Violent clashes often occur at the intersection of liability, ability to pay and the law. They follow train accidents that send victims and railroads to court as adversaries.
Absent a railroad possessing sufficient financial reserves and adequate liability insurance, every catastrophic accident portends financial destruction for the carrier and less than equitable settlements for innocent victims.
Short line Montreal, Maine & Atlantic went bankrupt in 2013 following its fiery Lac-Mégantic runaway tank car disaster that killed 47, injured scores, leveled 40 buildings and contaminated a river with crude oil. Claims exceeded $200 million, but the railroad could afford just $25 million in liability insurance and had only $300,000 in cash reserves. Having shut down, it later was sold at auction for less than $16 million.
A 2008 head-on collision in Chatsworth, Calif.(photo), caused by a commuter train operated by Veolia Transportation under contract to Los Angeles Metrolink, killed 25 and injured more than 130. Claims well exceeded payouts owing to a $200 million liability cap imposed by Congress in 1997 for benefit of state-owned passenger railroads and Amtrak.
A 2005 Norfolk Southern accident that released deadly chlorine gas at Graniteville, S.C., killed nine, injured more than 500, allegedly caused a textile mill to fail and resulted in tens of millions of dollars in claims settled out-of-court. While Class I railroads carry $1.5 billion in liability insurance—said to be the maximum available—their cash reserves are all that stand between an unthinkable calamity and insolvency as privately owned railroads have no liability cap. “Every time we pick up [hazardous materials], we’re placing a bet on the company,” NS CEO Wick Moorman said.
Claims from the May 2015 Amtrak derailment likely will exceed it $200 million liability cap. A self-insurance reserve will pay the first $50 million; and if Amtrak’s $150 million insurance policy can be renewed, its annual premium likely will climb another $5 million to $25 million. Unless Congress increases Amtrak’s subsidy—a difficult sell in that the Republican controlled House voted to slash Amtrak’s current subsidy by some 20%—service reductions will occur or crucial Northeast Corridor infrastructure projects, already billions of dollars short of needed funds, may have to be delayed longer.

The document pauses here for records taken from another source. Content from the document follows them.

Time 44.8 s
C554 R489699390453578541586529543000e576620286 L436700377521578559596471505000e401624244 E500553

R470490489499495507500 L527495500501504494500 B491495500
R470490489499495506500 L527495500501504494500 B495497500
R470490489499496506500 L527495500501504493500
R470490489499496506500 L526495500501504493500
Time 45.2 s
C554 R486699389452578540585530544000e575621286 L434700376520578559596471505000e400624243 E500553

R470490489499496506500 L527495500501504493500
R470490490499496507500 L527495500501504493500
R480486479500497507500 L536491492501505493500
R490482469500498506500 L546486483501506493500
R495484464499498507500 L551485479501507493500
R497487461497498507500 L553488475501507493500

As Amtrak was created as a for-profit corporation that can sue and be sued (although it has never earned a profit), it cannot invoke sovereign immunity —a legal concept that “a king can do no wrong”—to shield itself from lawsuits as can governments and their agencies. So Congress provided Amtrak a $200 million liability cap, and extended it to state-owned passenger railroads in response to courts chipping away at the sovereign immunity defense.

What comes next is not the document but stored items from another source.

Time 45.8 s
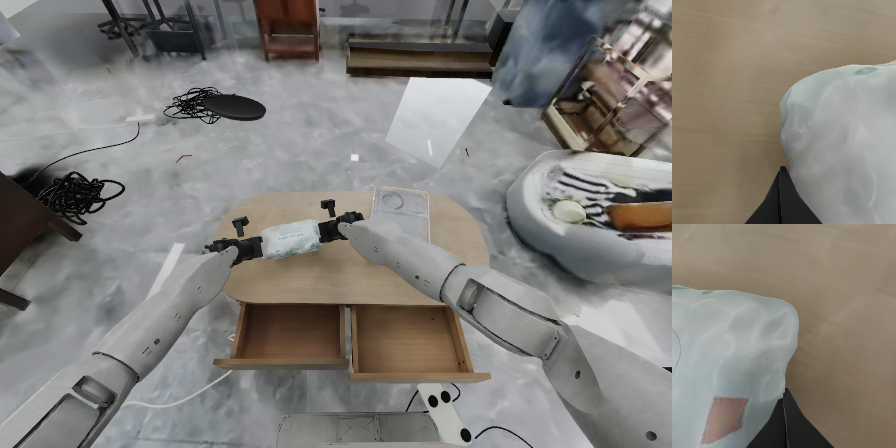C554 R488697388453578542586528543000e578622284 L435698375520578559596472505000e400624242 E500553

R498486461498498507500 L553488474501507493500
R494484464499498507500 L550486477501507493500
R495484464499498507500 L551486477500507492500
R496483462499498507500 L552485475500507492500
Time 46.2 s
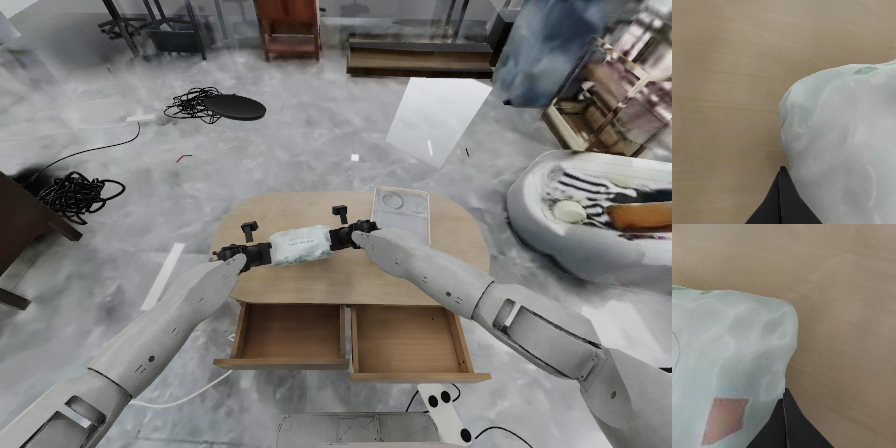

Following the Chatsworth accident, and now the Philadelphia Amtrak derailment, some in Congress, out of understandable concern for innocent victims, advocated increasing the liability cap from $200 million to $500 million. They don’t comprehend that the additional liability coverage could be cost prohibitive to subsidy-dependent public transit agencies and even Amtrak. Unknown is if substantially higher liability coverage for passenger operations can be found at any price. Innocent victims are entitled to adequate compensation. But when compensation threatens the financial survival of a passenger or freight railroad, there emerges an equally valid imperative that society not be deprived of rail service, or that innocent rail employees not lose jobs.
Risk cannot be eliminated, but can be mitigated. One alternative in our increasingly litigious society is for Congress to create for public and privately owned railroads a liability cap, minimum insurance requirements attuned to size and budget, and mandated contributions to a captive insurance pool to pay excess claims on a no-fault basis, much as the Price-Anderson Act protects nuclear power facilities. Had the Graniteville disaster occurred in a more populated area, the $1.5 billion in liability insurance—said to be the most available from commercial insurers—would not have begun to cover the claims and NS would have faced liquidation.
Already embedded in the Railway Labor Act is an awareness that railroads are too essential to cease service. Catastrophic accidents fit that awareness.